この作品の肝は、実在の人物をモデルにした今作の主人公「三上正夫」の人物像を「根は真っ直ぐで、優しい」としているところにあると思う。

「世に悪人がいる」事を前提に「それでも性は善である」と説いた「孟子」の「性善説」によるならば、生涯の大半を刑務所で過ごした三上もまた、そのような性格を踏まえれば、生まれながらの性質は善とも言えるのかもしれない。

しかし、個人的見解だが、貫きたい筋を暴力でしか通せない人間は、どれだけその理念が正しく真っ当でも"悪人にしかなり得ない"と思っている。

それこそ、長らく刑務所での生活を余儀なくされていたのなら、暴力以外での筋の通し方などいくらでも教え込まれたに違いない。

しかし、それら"理性"を全て投げ捨て拳に意志を委ねてしまうのだから、それはもう悪以外の何物でもないのではないだろうか。

命を傷付ける事は、世にある罪の中で最も重罪である。

それを長い時間をかけて理解させられた身分で、その衝動に抗えない時点でその人の根本が善か悪かは明白ではないか?

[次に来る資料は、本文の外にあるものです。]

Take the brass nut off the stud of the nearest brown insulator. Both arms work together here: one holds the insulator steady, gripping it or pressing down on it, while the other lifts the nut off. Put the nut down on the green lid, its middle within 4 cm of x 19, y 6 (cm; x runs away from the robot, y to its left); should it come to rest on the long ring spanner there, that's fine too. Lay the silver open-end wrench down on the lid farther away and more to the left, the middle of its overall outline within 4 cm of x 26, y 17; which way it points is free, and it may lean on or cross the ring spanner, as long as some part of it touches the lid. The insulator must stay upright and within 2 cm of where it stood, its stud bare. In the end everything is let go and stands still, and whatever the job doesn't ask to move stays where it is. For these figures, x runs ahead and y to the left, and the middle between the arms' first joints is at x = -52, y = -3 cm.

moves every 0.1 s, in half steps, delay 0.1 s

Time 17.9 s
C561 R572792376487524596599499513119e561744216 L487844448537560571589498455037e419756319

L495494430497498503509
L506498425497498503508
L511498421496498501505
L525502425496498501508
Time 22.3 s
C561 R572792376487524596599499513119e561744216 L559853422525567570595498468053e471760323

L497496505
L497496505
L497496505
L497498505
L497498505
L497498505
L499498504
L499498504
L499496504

とはいえ、実際には作中の三上は何度も脳裏をよぎる暴力の衝動に必死で抗っていた。

しかし、抗う事に必死なあまり、別の方法での、真の意味での解決には向き合う事をしなかった。

そして、その無理が原因となり、元々弱っていた三上の身体は限界を迎えてしまったのだと、あの結末をみてそう思った。

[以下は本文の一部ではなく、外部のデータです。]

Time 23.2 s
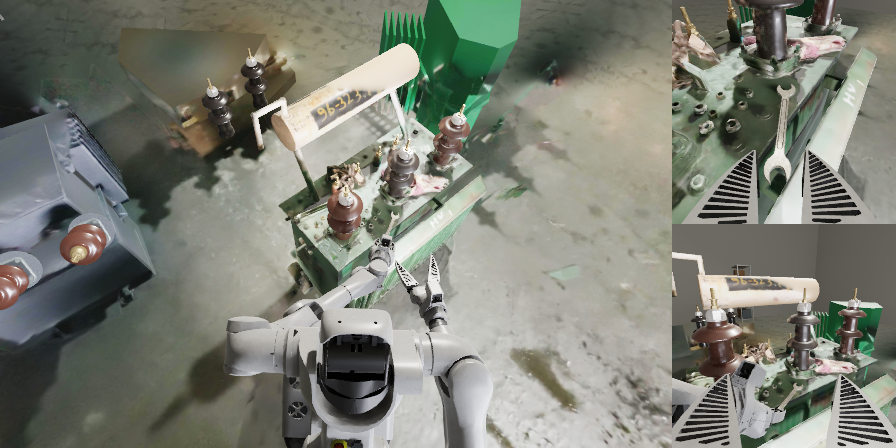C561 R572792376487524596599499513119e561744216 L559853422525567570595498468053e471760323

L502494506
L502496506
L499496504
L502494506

三上にとって、暴力衝動の抑止は死へ直結する行いだったのだ。

そう考えると、"善い人"になろうと無理をする姿は、本来の三上の本質では全くない事を証明してるとも言える訳で、今作の言いたい事の根幹は実はそこにあったんじゃないかともとれはしないだろうか。

劇中で三上が出会う人達は、真人間を貫く僕らから見ても"善い人"達に見えた。

だからこそ、三上自身もそんな彼らの姿振る舞いに少なからず感化され、それに近づこうとした。

しかし、それがまずかったのかもしれない。

この事を踏まえてみると、この物語は「ギリシャ神話」にある「イカロスの翼」にも通じるものがある。

迷宮に幽閉されたイカロスは、蝋で翼を作り空を飛んで脱出するも、自由自在に飛べる事に自らを過信し、太陽にも到達出来るという傲慢さを持ったが故に、最後には太陽の熱で蝋は溶かされ墜落死してしまう。

これは、蝋で翼を作り飛び立った"勇気"と、自由を過信した"傲慢さ"を説いた神話であるが、これが真っ当になろうとした三上の勇気と傲慢さにも妙に当てはまる気がする。

三上にとって、善人とは太陽のような存在であり、決して近づく事の叶わないものだったのかもしれない。